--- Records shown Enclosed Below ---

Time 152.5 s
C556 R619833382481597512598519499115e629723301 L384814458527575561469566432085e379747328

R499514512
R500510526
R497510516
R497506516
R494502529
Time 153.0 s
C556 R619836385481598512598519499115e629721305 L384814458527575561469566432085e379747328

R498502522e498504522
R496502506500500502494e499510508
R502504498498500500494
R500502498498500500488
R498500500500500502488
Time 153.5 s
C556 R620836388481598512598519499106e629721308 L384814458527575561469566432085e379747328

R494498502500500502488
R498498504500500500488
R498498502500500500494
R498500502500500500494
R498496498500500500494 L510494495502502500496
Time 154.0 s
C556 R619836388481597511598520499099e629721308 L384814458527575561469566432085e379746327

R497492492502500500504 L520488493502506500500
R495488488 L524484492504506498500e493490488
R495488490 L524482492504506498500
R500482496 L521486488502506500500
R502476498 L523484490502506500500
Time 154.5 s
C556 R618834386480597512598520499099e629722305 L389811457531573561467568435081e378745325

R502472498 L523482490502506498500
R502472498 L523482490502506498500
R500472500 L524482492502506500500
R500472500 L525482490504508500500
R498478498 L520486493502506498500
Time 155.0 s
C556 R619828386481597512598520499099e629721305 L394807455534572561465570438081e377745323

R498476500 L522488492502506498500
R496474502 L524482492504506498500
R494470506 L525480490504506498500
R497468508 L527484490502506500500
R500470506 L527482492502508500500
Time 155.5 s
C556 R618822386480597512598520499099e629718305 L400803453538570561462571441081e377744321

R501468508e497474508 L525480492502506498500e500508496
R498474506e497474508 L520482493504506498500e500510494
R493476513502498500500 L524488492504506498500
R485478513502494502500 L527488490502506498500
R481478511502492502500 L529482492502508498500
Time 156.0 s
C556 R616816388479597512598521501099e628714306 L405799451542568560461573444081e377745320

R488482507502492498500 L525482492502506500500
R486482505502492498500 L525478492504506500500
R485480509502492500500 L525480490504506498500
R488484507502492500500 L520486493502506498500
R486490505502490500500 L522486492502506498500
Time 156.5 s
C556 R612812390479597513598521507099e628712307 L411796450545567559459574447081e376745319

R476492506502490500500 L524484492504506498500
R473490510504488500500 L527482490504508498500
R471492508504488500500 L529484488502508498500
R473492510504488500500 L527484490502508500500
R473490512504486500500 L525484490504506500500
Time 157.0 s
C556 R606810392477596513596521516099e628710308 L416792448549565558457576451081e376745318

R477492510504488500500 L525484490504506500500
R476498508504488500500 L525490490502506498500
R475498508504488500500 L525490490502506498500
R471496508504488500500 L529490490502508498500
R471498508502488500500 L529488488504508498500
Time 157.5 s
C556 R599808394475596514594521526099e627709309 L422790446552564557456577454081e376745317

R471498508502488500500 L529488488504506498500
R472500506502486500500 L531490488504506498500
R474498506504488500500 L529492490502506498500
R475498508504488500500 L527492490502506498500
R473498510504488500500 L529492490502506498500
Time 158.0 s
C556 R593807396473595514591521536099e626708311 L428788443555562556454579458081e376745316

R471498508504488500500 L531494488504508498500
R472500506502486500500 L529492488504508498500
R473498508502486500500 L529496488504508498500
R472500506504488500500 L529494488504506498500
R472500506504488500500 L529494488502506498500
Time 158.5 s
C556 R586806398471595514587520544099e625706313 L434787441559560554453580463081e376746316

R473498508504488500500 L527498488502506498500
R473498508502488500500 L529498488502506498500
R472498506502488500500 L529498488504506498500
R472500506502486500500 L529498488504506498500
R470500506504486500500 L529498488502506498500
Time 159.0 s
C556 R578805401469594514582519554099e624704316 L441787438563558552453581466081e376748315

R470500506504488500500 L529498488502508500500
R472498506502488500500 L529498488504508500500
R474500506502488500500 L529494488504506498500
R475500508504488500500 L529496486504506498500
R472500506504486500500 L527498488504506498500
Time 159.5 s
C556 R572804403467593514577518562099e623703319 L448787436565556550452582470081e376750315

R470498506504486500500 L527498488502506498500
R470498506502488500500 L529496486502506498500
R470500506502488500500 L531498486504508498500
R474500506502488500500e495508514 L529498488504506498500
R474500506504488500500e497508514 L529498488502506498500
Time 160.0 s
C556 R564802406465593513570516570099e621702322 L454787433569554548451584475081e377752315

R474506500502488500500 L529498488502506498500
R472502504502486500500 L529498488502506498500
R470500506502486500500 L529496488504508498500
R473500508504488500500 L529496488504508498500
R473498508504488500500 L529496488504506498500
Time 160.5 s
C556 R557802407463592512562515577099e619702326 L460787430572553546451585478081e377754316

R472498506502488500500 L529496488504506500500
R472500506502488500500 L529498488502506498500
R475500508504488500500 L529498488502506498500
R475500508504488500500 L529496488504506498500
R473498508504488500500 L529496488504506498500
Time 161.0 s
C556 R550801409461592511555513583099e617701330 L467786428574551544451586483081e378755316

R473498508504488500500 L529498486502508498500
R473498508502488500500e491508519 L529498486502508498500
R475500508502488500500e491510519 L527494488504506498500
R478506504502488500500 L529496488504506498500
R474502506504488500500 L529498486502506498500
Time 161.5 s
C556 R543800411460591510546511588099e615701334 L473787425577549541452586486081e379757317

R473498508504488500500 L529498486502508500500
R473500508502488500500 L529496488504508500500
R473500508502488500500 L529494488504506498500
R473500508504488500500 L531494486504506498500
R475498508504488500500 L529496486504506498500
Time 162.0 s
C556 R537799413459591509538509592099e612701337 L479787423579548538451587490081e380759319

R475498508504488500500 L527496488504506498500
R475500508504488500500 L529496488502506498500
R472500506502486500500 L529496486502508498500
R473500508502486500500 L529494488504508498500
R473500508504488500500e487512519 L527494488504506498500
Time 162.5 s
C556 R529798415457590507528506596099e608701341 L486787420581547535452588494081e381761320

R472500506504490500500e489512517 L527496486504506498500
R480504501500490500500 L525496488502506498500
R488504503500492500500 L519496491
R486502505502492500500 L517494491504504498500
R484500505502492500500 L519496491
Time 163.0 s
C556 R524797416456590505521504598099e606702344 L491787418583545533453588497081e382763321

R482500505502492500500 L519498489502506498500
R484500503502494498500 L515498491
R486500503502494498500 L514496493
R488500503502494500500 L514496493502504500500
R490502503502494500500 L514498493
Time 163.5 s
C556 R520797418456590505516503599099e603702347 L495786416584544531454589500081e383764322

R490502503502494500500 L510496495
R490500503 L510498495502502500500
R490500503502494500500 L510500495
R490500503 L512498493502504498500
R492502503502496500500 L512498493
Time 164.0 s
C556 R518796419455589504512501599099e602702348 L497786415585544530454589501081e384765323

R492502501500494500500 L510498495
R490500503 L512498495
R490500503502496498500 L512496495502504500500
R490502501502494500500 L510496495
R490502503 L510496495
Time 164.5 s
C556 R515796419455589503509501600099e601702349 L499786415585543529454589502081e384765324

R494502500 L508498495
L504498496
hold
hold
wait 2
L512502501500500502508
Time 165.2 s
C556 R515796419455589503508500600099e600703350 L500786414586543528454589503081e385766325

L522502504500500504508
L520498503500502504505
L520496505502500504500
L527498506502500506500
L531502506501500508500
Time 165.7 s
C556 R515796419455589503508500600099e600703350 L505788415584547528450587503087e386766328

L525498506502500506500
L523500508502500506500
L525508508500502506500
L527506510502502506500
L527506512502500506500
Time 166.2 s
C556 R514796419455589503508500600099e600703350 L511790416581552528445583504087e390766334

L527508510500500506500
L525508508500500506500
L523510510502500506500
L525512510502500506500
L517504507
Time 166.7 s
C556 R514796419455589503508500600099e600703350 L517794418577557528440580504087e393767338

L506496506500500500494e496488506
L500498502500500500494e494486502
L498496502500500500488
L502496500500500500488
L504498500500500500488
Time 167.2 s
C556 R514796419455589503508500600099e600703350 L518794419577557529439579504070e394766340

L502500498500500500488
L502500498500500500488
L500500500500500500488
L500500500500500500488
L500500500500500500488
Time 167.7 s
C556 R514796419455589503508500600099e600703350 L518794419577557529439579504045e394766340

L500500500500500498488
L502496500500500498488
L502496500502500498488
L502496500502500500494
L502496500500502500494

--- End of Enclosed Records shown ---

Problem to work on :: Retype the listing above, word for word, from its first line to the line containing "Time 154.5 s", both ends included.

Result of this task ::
Time 152.5 s
C556 R619833382481597512598519499115e629723301 L384814458527575561469566432085e379747328

R499514512
R500510526
R497510516
R497506516
R494502529
Time 153.0 s
C556 R619836385481598512598519499115e629721305 L384814458527575561469566432085e379747328

R498502522e498504522
R496502506500500502494e499510508
R502504498498500500494
R500502498498500500488
R498500500500500502488
Time 153.5 s
C556 R620836388481598512598519499106e629721308 L384814458527575561469566432085e379747328

R494498502500500502488
R498498504500500500488
R498498502500500500494
R498500502500500500494
R498496498500500500494 L510494495502502500496
Time 154.0 s
C556 R619836388481597511598520499099e629721308 L384814458527575561469566432085e379746327

R497492492502500500504 L520488493502506500500
R495488488 L524484492504506498500e493490488
R495488490 L524482492504506498500
R500482496 L521486488502506500500
R502476498 L523484490502506500500
Time 154.5 s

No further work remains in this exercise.